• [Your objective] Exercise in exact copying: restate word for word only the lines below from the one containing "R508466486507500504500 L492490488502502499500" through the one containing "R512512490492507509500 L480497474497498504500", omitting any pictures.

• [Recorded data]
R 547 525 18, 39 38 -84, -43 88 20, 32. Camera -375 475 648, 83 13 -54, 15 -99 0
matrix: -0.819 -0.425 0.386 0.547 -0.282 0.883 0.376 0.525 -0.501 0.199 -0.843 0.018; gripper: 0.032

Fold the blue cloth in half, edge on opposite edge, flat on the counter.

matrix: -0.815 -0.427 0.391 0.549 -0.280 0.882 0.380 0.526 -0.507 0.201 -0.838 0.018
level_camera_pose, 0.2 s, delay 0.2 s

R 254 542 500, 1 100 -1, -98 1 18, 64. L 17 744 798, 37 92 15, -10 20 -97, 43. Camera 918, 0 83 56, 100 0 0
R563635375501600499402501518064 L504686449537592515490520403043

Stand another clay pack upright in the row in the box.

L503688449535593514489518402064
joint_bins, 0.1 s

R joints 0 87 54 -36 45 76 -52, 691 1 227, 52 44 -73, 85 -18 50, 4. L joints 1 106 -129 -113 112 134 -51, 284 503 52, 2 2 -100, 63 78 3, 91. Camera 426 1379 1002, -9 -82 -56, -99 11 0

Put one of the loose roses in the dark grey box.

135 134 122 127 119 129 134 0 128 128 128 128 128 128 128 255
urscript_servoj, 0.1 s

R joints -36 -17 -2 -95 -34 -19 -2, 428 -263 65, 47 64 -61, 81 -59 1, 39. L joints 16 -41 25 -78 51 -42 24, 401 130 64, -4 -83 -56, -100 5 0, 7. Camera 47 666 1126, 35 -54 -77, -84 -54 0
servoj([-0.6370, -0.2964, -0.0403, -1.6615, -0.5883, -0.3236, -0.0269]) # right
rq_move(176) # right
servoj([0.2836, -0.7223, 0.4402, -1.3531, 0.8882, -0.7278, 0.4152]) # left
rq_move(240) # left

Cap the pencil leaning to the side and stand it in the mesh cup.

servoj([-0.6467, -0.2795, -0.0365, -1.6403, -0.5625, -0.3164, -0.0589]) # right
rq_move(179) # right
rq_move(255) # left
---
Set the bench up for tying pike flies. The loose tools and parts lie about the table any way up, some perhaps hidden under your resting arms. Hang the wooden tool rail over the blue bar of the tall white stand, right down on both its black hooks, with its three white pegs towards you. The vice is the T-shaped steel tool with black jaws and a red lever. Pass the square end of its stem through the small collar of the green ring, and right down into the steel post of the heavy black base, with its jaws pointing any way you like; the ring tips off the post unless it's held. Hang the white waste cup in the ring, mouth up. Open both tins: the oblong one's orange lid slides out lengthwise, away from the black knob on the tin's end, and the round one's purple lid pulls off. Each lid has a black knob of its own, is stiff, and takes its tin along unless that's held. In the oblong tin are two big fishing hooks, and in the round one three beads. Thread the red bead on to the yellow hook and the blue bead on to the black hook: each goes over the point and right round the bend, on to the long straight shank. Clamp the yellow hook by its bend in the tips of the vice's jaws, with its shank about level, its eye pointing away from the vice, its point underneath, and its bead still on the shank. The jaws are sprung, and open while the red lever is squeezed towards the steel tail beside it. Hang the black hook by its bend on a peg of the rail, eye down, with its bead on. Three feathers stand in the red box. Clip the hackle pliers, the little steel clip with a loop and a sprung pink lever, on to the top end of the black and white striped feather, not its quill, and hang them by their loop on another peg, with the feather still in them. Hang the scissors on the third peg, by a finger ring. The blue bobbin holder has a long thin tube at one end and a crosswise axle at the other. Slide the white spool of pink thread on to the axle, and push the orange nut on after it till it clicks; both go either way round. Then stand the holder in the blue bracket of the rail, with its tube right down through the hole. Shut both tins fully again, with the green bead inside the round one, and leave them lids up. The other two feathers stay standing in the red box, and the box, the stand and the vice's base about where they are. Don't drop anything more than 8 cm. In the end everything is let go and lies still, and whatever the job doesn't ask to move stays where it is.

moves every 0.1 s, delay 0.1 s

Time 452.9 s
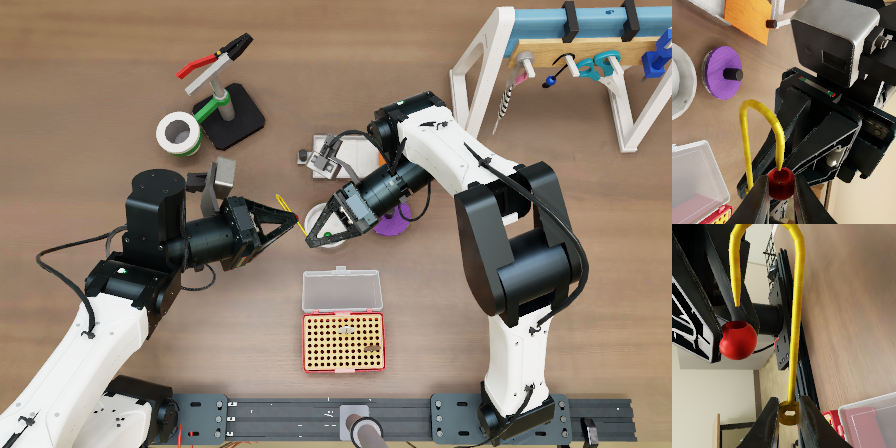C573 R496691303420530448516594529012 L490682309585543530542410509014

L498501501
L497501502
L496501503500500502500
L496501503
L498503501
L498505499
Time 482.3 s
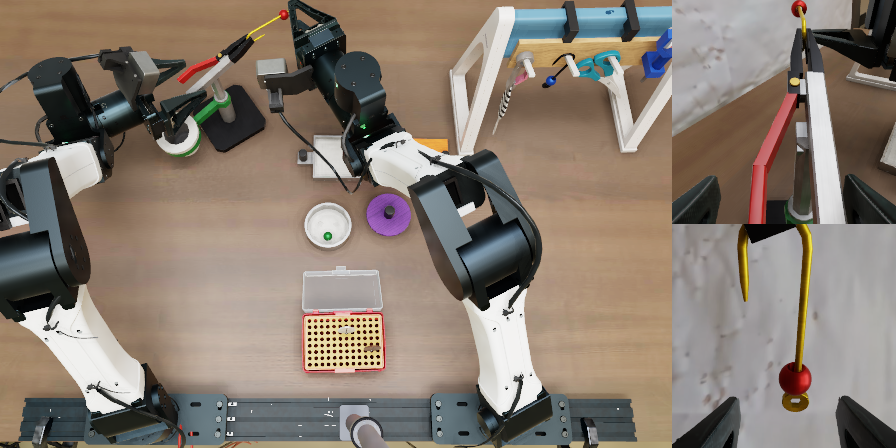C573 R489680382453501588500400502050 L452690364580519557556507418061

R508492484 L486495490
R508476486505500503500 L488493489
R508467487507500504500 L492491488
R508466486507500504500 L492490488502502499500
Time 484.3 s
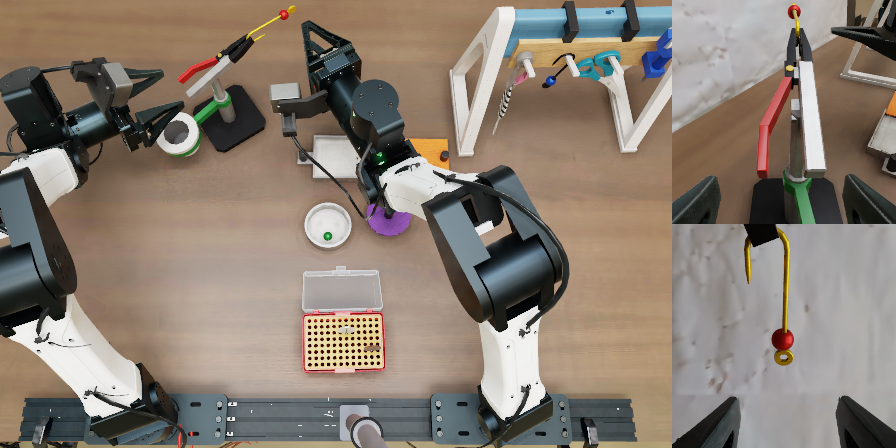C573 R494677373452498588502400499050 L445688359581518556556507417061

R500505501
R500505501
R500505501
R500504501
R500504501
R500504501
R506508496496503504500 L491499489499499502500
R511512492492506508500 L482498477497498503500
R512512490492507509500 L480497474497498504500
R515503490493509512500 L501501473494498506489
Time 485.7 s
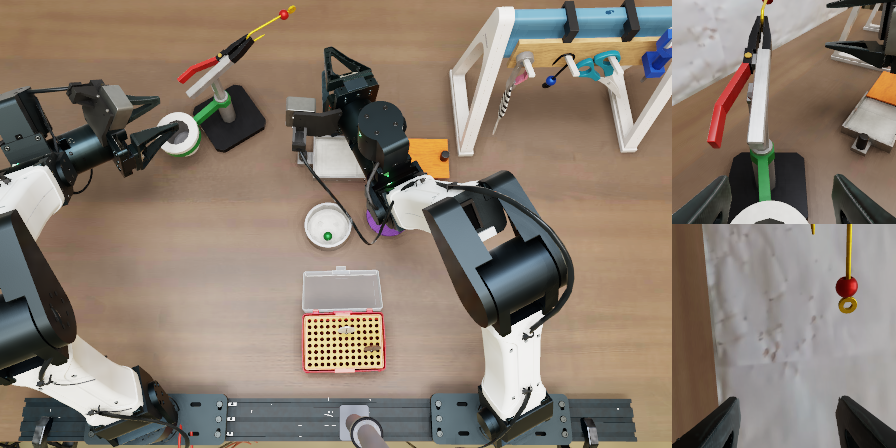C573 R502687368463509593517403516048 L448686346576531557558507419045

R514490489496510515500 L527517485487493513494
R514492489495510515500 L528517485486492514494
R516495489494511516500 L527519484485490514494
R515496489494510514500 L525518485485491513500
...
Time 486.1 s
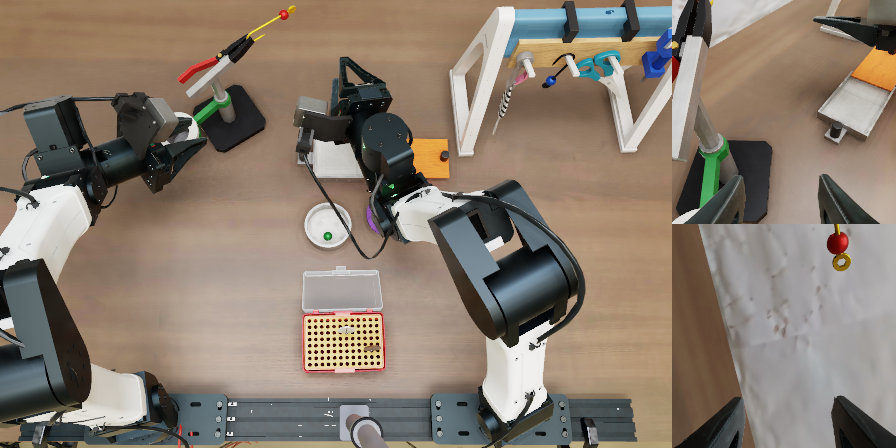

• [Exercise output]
R508466486507500504500 L492490488502502499500
Time 484.3 s
C573 R494677373452498588502400499050 L445688359581518556556507417061

R500505501
R500505501
R500505501
R500504501
R500504501
R500504501
R506508496496503504500 L491499489499499502500
R511512492492506508500 L482498477497498503500
R512512490492507509500 L480497474497498504500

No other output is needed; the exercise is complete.